Stell and Lloyd Counts on their wedding day

It never occurred to me that Stell Counts would ever die. Knowing Stell – loving Stell – I just assumed that she would always be there. She emitted such feisty energy, such excitement for new things, and such love for her family and community, that I could not imagine her any other way. And, you know what? I believe that I was right! Stell may have left her body, but in her heaven, she is still with us.

I am currently reading a book called The Lovely Bones about a 14-year old girl who narrates the story as she looks down from heaven after her premature death. In the book, she describes her heaven as being anything she wants it to be… that heaven is different for each person. The girl chooses to spend her time in heaven observing her family and friends and the manner in which they deal with her death. For Stell, I know her heaven is similar, for I don’t think she would have wanted to live anywhere else in any other way than she actually did, and the people in her family and community will always remain the most important to her.

Jim and I feel an especially deep loss – the loss of not being able to see that wonderful lady coming into the store or attending a school function. She has had such a profound impact on our lives over the past 30 years that we will continue to look for her each day.
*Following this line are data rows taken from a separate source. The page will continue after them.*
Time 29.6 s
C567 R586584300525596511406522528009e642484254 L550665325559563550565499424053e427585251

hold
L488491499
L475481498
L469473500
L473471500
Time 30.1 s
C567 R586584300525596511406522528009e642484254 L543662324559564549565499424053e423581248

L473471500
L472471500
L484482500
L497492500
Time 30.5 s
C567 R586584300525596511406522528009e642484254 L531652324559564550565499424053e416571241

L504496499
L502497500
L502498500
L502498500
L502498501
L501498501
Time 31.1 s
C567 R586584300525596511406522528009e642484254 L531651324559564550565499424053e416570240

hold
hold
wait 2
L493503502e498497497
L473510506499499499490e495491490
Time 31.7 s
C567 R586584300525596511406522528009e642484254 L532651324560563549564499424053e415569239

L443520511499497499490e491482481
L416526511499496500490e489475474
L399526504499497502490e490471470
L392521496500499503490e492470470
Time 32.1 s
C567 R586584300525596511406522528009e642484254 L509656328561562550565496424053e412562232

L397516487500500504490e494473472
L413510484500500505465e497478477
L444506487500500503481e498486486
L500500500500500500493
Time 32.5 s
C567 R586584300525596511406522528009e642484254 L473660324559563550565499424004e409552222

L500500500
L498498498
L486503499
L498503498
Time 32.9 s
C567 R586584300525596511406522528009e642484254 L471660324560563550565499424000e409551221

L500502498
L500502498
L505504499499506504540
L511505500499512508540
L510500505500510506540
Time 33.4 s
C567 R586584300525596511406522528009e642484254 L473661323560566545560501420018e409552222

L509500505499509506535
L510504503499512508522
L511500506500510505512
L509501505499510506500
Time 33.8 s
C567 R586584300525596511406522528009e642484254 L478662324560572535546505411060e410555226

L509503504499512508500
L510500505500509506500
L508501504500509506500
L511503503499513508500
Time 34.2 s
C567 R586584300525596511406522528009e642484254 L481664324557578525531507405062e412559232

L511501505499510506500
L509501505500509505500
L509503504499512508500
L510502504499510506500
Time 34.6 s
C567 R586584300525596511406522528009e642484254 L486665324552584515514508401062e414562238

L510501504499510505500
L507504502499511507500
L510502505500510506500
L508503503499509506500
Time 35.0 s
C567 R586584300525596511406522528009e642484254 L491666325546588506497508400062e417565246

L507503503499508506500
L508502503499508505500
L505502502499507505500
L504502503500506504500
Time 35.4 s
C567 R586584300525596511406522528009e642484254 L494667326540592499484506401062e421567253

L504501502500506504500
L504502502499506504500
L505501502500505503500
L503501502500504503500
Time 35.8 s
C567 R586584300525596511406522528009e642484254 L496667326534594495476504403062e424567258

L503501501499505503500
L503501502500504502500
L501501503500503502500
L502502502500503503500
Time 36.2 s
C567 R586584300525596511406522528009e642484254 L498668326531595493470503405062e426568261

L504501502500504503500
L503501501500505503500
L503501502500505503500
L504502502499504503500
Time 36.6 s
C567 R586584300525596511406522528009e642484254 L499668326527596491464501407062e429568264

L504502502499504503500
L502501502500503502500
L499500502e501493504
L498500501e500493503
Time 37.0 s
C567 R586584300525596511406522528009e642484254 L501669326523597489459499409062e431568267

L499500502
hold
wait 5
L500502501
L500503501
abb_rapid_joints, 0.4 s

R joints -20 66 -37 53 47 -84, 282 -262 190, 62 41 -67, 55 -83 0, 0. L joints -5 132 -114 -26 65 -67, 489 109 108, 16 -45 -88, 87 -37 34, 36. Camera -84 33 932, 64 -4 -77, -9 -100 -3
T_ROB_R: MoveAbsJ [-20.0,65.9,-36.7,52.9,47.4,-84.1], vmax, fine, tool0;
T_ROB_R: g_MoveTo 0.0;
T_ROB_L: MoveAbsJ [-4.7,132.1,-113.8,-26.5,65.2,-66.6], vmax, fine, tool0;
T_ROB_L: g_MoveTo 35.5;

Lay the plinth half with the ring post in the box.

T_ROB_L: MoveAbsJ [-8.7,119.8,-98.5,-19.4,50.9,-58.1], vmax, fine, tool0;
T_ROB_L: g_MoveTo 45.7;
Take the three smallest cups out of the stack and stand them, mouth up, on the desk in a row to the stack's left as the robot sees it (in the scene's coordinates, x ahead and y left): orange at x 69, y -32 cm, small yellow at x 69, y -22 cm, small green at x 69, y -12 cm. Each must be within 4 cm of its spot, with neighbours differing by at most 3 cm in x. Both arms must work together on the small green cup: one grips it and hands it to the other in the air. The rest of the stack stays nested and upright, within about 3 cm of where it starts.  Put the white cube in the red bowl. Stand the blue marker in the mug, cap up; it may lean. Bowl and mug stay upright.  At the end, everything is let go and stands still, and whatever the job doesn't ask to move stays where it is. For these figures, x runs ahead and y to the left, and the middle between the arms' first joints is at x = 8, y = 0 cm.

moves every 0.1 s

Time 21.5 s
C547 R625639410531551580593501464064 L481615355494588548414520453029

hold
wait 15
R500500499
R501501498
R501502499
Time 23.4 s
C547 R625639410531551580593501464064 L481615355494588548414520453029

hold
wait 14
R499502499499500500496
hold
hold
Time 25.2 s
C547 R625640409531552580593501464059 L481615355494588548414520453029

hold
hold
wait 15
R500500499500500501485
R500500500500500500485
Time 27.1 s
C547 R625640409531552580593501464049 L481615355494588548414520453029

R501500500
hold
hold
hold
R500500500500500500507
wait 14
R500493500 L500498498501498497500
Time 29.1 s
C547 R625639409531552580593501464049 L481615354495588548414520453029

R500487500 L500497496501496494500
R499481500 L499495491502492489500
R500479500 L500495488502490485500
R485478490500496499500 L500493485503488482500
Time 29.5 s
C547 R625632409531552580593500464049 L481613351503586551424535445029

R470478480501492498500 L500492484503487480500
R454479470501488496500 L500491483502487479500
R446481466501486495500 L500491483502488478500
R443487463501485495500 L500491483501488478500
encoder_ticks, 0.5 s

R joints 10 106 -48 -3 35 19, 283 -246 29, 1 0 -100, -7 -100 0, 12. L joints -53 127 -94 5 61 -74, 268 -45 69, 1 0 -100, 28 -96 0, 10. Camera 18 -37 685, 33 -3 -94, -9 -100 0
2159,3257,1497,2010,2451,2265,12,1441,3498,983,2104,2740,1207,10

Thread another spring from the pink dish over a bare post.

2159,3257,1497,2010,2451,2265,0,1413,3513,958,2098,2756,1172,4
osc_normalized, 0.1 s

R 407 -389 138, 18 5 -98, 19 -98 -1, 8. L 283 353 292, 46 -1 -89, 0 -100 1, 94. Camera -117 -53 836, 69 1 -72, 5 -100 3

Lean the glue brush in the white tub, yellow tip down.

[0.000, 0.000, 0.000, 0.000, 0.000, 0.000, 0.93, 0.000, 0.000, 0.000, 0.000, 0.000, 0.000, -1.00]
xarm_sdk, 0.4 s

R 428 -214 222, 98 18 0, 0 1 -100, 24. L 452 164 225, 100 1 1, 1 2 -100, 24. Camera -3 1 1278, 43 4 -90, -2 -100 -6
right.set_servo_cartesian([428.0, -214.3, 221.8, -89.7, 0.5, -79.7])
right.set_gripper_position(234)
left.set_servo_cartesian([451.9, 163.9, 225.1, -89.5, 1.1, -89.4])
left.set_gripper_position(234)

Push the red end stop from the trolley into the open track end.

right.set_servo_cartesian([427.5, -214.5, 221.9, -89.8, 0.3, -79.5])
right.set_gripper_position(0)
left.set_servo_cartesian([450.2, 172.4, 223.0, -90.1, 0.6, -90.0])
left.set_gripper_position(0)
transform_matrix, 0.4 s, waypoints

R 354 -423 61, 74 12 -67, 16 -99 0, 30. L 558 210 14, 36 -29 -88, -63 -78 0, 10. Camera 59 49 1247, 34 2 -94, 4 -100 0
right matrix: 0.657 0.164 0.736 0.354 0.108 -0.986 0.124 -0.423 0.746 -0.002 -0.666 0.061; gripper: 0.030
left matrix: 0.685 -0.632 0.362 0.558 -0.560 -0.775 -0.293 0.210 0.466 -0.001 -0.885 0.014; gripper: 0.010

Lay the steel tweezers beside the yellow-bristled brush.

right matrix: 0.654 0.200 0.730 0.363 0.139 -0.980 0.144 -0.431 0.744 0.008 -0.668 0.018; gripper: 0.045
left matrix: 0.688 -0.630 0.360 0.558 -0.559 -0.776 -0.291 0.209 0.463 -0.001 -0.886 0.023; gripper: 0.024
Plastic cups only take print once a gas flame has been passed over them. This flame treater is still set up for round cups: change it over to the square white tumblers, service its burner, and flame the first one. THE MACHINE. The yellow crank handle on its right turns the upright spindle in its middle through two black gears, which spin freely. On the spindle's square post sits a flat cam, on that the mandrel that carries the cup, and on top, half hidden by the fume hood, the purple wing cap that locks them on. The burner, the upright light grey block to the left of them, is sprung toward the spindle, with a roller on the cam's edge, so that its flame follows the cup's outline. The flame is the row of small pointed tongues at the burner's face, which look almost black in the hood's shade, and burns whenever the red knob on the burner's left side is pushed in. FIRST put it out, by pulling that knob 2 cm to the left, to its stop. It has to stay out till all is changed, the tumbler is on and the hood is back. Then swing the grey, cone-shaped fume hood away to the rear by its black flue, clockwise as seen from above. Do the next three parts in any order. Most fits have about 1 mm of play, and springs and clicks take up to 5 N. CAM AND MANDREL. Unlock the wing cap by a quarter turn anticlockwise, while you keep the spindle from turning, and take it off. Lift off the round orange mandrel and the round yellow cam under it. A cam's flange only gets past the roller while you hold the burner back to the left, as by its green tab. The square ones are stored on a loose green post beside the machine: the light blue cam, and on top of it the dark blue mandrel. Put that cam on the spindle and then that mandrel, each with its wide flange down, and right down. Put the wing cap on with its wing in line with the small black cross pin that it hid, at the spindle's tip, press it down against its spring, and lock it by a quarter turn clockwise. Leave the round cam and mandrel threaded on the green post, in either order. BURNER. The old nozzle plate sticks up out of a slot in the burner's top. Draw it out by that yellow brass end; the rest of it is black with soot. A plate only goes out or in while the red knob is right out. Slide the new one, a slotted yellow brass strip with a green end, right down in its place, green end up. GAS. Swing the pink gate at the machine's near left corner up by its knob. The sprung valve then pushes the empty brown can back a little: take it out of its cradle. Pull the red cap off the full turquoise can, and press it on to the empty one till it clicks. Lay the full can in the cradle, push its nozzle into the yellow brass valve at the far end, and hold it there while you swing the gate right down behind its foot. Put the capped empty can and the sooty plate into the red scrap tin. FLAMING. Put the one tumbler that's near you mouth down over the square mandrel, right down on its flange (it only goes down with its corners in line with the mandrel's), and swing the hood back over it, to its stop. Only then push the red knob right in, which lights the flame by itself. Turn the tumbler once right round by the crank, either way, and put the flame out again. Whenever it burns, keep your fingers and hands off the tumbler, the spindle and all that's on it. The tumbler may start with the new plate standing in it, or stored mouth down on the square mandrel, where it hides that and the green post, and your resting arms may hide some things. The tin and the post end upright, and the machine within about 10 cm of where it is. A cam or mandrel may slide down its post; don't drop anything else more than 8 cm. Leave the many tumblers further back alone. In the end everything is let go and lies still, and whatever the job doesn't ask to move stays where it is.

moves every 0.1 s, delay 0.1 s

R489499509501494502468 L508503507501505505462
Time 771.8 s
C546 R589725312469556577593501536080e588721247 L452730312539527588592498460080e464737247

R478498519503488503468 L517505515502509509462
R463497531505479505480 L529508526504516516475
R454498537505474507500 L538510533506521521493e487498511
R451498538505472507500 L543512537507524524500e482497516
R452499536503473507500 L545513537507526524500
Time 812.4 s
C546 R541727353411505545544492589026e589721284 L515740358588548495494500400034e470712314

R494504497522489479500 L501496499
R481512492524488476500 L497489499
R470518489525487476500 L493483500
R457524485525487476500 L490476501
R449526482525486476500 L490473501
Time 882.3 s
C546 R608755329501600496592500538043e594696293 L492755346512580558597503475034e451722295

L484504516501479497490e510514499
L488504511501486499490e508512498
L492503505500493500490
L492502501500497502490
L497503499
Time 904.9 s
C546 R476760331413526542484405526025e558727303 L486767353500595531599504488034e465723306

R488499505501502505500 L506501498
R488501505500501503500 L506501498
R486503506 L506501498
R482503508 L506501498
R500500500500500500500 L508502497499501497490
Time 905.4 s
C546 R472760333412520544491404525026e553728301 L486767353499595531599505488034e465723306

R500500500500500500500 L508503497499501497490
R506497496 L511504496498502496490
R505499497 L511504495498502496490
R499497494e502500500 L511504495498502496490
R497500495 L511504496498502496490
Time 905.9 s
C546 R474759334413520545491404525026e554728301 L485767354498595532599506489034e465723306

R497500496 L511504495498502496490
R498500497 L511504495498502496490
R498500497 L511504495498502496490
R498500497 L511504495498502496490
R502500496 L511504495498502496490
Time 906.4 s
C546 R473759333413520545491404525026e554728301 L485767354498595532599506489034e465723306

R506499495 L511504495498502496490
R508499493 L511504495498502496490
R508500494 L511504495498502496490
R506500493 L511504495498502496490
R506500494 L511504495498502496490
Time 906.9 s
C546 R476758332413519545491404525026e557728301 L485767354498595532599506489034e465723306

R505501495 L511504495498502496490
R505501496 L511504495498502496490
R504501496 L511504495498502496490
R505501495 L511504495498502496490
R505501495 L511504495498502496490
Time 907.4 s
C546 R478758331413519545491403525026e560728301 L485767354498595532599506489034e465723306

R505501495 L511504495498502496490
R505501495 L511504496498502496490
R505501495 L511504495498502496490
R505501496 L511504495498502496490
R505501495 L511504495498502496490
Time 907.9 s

Even though we made some drastic changes when we converted the Mitchell Store into the Lorane Family Store, she was always a vocal supporter. When Jim said that he was going to have to tear down the old store (which was gradually falling into the creek) and build a new store, her excitement and encouragement accompanied him every step of the way. When friends and acquaintances would reminisce about the old store and how differently it was “back then”, she would admonish them that “Jim has his own way of doing things and is doing a wonderful job!” When the family sold the family homes across from the store and the buyer defaulted, she would not hear of putting them back on the market. She wanted Jim to buy them and despite my hesitancy to take on rentals, she insisted that no one but Jim should have them. Between the two of them, I was railroaded into signing the contract even though I kicked and screamed all of the way.

When Nancy, Marna, and I conceived of writing the history of the Lorane area, it was Stell and Lloyd that we turned to. They knew all of the “old timers” and it was their shared confidence in us that allowed us to pre-sell enough of our books to pay for the first printing. Stell dug deep into her memory and her treasure trove of pictures and supplied us with information and leads to track down the early families of the area. When we found pictures in which people were not identified, Stell took on the project of finding out who they were. When we began planning the 1987 Lorane Centennial celebration, Stell and Lloyd were active participants and the excitement that she generated kept us all on track and helped to keep at bay any discouragement we felt in the huge task of planning.

In recent years, as her health began to fail and she was no longer able to drive, she spent more time at home, but that didn’t stop her from continuing to impact the lives of those around her. Kids, including our own grandkids, from the Lorane Elementary School, frequently stopped by her house to visit with Stell on their way home from school. She always had a cookie or a snack for them and they loved to sit with her and visit for awhile before continuing on home. She was ageless to them and helped to bridge the proverbial gap between youth and the elderly that many of us fail to even attempt.
If Lorane was a bigger community, we would be naming a building or a special project after her… “The Estelle Counts Community Center” or “The Estelle Counts Memorial.” But, we are a small community and since most of us here knew and loved her, our memorial to her should be to not let her energy or love of community die. If each one of us vows to get involved in preserving the links between the past, present, and the future of Lorane, it will evolve, as Stell would have wanted, but it will also remain a community where we can all feel we belong. And, for each positive involvement, you can be sure that Stell will be smiling from her heaven.

So, if you’re watching us now, Stell, God Bless You! You did it your way, and that’s the most any of us can ever hope for!